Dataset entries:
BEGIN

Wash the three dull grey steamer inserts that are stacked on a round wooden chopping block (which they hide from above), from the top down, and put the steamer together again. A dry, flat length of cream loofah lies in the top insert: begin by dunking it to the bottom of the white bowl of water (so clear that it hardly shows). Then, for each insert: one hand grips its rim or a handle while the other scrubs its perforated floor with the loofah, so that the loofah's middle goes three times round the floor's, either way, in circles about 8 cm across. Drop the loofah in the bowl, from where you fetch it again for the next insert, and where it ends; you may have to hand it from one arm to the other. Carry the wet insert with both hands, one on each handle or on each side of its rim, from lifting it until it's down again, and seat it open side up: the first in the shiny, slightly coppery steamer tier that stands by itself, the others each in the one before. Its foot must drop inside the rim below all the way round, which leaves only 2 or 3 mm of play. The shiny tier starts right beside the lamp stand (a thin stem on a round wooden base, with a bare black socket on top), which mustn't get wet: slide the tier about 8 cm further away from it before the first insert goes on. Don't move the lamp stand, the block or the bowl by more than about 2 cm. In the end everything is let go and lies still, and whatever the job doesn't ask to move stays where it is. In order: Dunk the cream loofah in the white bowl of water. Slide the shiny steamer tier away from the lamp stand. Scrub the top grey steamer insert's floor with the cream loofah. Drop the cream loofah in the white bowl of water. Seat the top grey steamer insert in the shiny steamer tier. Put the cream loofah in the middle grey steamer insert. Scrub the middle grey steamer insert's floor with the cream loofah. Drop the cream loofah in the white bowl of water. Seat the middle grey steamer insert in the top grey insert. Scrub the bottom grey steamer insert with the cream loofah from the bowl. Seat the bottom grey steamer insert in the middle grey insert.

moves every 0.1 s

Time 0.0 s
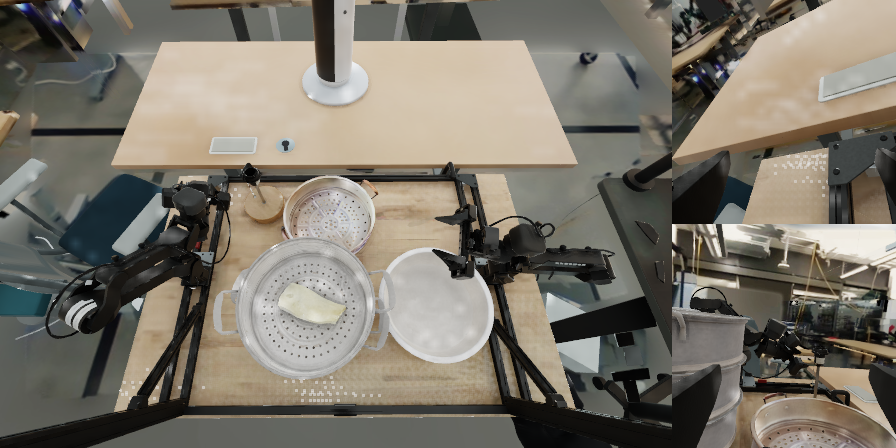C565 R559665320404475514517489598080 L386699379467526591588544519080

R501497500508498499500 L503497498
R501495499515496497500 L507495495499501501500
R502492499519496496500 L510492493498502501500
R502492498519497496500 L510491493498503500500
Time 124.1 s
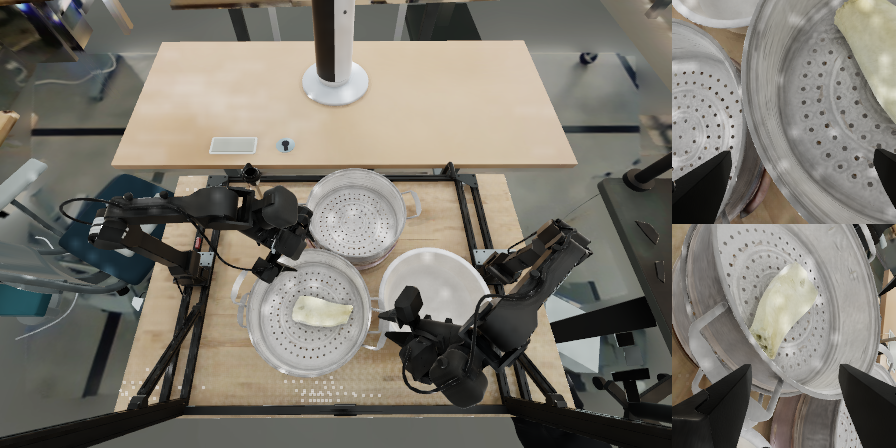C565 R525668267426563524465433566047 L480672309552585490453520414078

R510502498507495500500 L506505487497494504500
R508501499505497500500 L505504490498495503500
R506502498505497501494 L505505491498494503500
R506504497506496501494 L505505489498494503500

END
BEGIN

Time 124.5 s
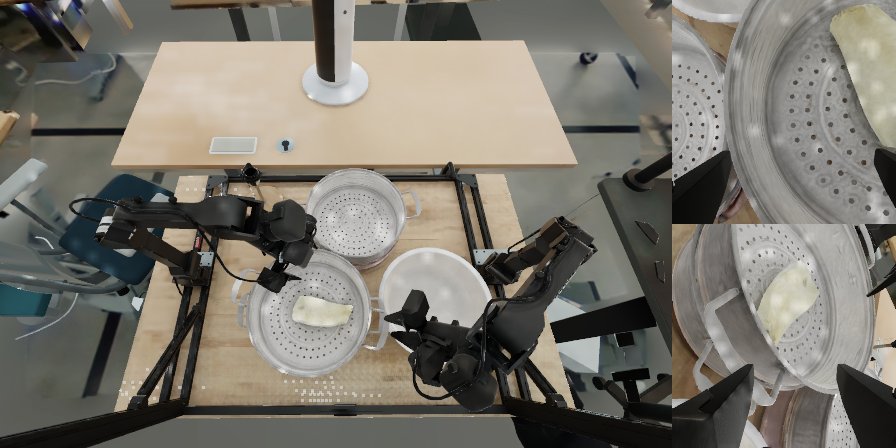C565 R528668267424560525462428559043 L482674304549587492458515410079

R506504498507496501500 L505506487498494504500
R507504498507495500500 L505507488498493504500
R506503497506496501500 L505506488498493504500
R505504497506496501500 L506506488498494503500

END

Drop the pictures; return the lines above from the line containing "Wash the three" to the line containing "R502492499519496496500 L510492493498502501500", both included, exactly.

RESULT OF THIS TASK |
Wash the three dull grey steamer inserts that are stacked on a round wooden chopping block (which they hide from above), from the top down, and put the steamer together again. A dry, flat length of cream loofah lies in the top insert: begin by dunking it to the bottom of the white bowl of water (so clear that it hardly shows). Then, for each insert: one hand grips its rim or a handle while the other scrubs its perforated floor with the loofah, so that the loofah's middle goes three times round the floor's, either way, in circles about 8 cm across. Drop the loofah in the bowl, from where you fetch it again for the next insert, and where it ends; you may have to hand it from one arm to the other. Carry the wet insert with both hands, one on each handle or on each side of its rim, from lifting it until it's down again, and seat it open side up: the first in the shiny, slightly coppery steamer tier that stands by itself, the others each in the one before. Its foot must drop inside the rim below all the way round, which leaves only 2 or 3 mm of play. The shiny tier starts right beside the lamp stand (a thin stem on a round wooden base, with a bare black socket on top), which mustn't get wet: slide the tier about 8 cm further away from it before the first insert goes on. Don't move the lamp stand, the block or the bowl by more than about 2 cm. In the end everything is let go and lies still, and whatever the job doesn't ask to move stays where it is. In order: Dunk the cream loofah in the white bowl of water. Slide the shiny steamer tier away from the lamp stand. Scrub the top grey steamer insert's floor with the cream loofah. Drop the cream loofah in the white bowl of water. Seat the top grey steamer insert in the shiny steamer tier. Put the cream loofah in the middle grey steamer insert. Scrub the middle grey steamer insert's floor with the cream loofah. Drop the cream loofah in the white bowl of water. Seat the middle grey steamer insert in the top grey insert. Scrub the bottom grey steamer insert with the cream loofah from the bowl. Seat the bottom grey steamer insert in the middle grey insert.

moves every 0.1 s

Time 0.0 s
C565 R559665320404475514517489598080 L386699379467526591588544519080

R501497500508498499500 L503497498
R501495499515496497500 L507495495499501501500
R502492499519496496500 L510492493498502501500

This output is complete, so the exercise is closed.